Dirigí mi vista hacia el refinado gato aposentado sobre la mesa central quedándome, como veces anteriores, completamente pasmada ante la mueca que tras mi comentario había ejecutado. Una de dos, o me estaba volviendo loca o el felino me había vuelto a sonreír.
-¿Qué es esa cosa?-preguntó una conocida voz a mis espaldas ocasionando que me sobresaltase.
No respondí inmediatamente a la pregunta, ya que el rostro de asco que mi madre ejerció me dejó momentáneamente estática. Cogí al minino entre mis brazos y emprendí un rápido paso hacia el piso superior con la única idea en mente de salir de aquel lugar lo antes posible.
-¡Te he hecho una pregunta!-comentó mi madre con voz ruda y fría mientras me seguía de cerca.
-Un gato-mustié apresuradamente en el instante en el que ingresaba en mi cuarto.

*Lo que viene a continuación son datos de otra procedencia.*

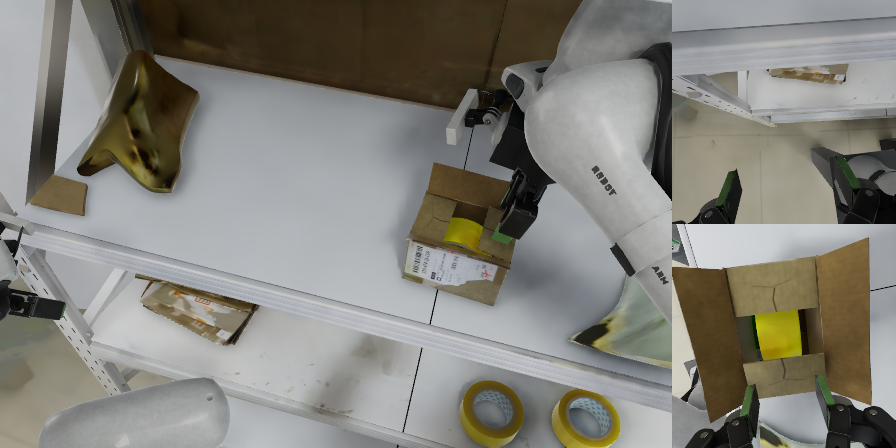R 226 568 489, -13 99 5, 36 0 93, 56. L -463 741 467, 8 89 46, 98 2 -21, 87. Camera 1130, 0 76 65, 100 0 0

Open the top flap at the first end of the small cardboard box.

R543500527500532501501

-Eso ya lo veo-aseguró sin cesar momento alguno el tono de voz desafiante que desde el inicio de la conversación había estado usando-Lo que quiero saber es qué hace aquí esa cosa-comentó con desprecio.
Me volteé hacia ella para contemplarle, cosa que inmediatamente preferí no haber hecho. Su descompuesto rostro me contemplaba con rencor. Analicé detalladamente su desaliñado aspecto. Sus ojos permanecían tan hinchados como la noche anterior pero ahora, bajo ellos, descansaban unas inflamadas ojeras moradas imposibles de disimular. Parecía mucho mayor que la pasada noche. Contemplé asombrada la profundidad que habían adquirido cada una de las arrugas dispuestas junto a sus acuosos ojos, los cuales se mantenían fijos en mí.
-Ahora es parte de la familia-anuncié decididamente.
-¡De eso nada!-testificó cruzándose de brazos a la vez que yo dejaba sobre la cama al minino-Ya estás llevándote de aquí a esa asquerosa cosa.
-No-concluí sin dejar de observar a la furiosa mujer que se hallaba ante mí.
-¿Estás desobedeciéndome?-inquirió en un tono autoritario que nada le pegaba.
-Va a quedarse-aseguré testarudamente-Y a cambio te daré el dinero que necesitas-sentencié esperando esa vez que ella reaccionase.
-Está bien-acordó rápidamente y, mucho antes de que pudiese asimilar las palabras que había pronunciado, desapareció de mi cuarto.
No entendía la causa por la que se había mostrado tan sumamente conforme ante mi demanda. Odiaba a los animales. Era curioso que hubiese aceptado convivir con un gato al cual repudiaba sin siquiera planteárselo. Sabía que necesitaba el dinero, pero aquella actitud no concordaba en absoluto con la de la Alicia que yo tanto conocía. Había algo que no me había contado. Algo que yo ansiaba saber.
Me deshice de la mochila que cargaba en mis hombros para, seguidamente, dirigirme hacia el cuarto de mi madre. Llamé tres veces a la puerta antes de ingresar en la lúgubre estancia. Las cortinas todavía permanecían cerradas.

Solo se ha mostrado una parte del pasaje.